An experimental program on the resistance of concrete specimens containing different percentages of aerogel content (0.0, 1.75, 3.5, 5.25, and 7.0 volume percent) under sulfate and combination of sulfate and chloride ions including wetting and drying cycles were carried out in this study. Also, additional concrete specimens were cured in water as the control solution. The following conclusions are drawn based on the results and discussions:

  • Use of 1.75% aerogel caused a slight increase in the compressive strength. In contrast, further use of the aerogel clearly reduced the compressive strength. A similar trend was observed in electrical resistivity as well as water absorption at the later ages. However, at the age of 28 days, the addition of aerogel reduced water absorption due to its hydrophobic properties.

  • The relative compressive strength of the concrete samples in aggressive solutions increased after 3 months of exposure. However, porous samples showed an increase at the longer age of exposure.

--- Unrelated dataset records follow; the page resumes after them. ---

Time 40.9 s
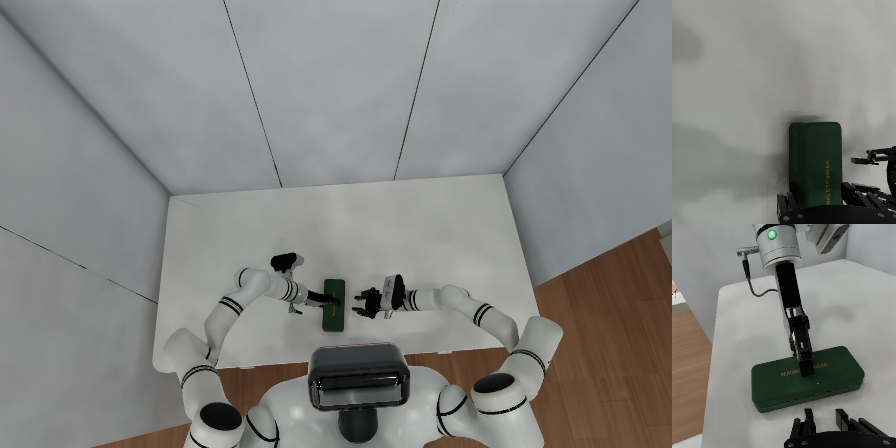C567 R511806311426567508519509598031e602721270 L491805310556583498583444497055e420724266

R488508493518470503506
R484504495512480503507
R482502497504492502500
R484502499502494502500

Also, when the aggressive solution was changed to the combination of sulfate and chloride solution, an increase in the compressive strength happened in a longer age of exposure. The decreasing trend of relative compressive strength of the samples in the combined sulfate and chloride solution was less than the samples in sulfate solution.

  • Adding aerogel to the concrete mix design prevents a decrease in the compressive strength against sulfate invasion, but more aerogel consumption (more than 3.5%) does not prevent further decrease in the long term exposure.

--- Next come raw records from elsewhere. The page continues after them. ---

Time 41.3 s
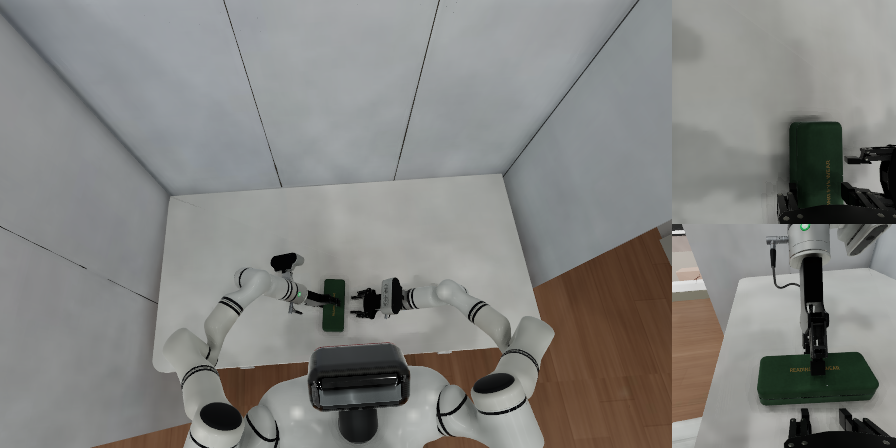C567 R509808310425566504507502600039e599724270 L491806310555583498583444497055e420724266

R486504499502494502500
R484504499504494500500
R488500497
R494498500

  • Samples in both aggressive solutions were initially associated with weight gain and then with weight loss. Although the weight loss of the all samples was very small (up to 0.08%), but the samples in the combined solution had less weight loss than samples in the sulfate solution.

  • In terms of durability against sulfate diffusion, concretes containing 3.5% aerogel showed the best performance, but it can be generally said that the concretes with 1.75% aerogel will have a better performance particularly against corrosion of embedded rebars based on the electrical resistivity results of the concretes where 1.75% aerogel concretes showed about 3.5% and 19.6% more electrical resistivity than 3.5% aerogel concretes after 12 months of exposure in sulfate and combine solutions, respectively.

  • The results showed that the presence of chloride ions in the solution can significantly reduce destructive effects of the sulfate ions on the concrete, while the presence of these ions significantly reduces the electrical resistivity of concretes. For instance, the compressive strength of the concrete containing 7% of aerogel decreased about 21.6% after 12 months of exposure to the sulfate solution while 14% decrease in the compressive strength was observed after 12 months of exposure to the combined solution. However, electrical resistivity of 7%-aerogel concrete decreased 10.8% and 55.6% in sulfate and combined solutions, respectively, after 12 months of exposure.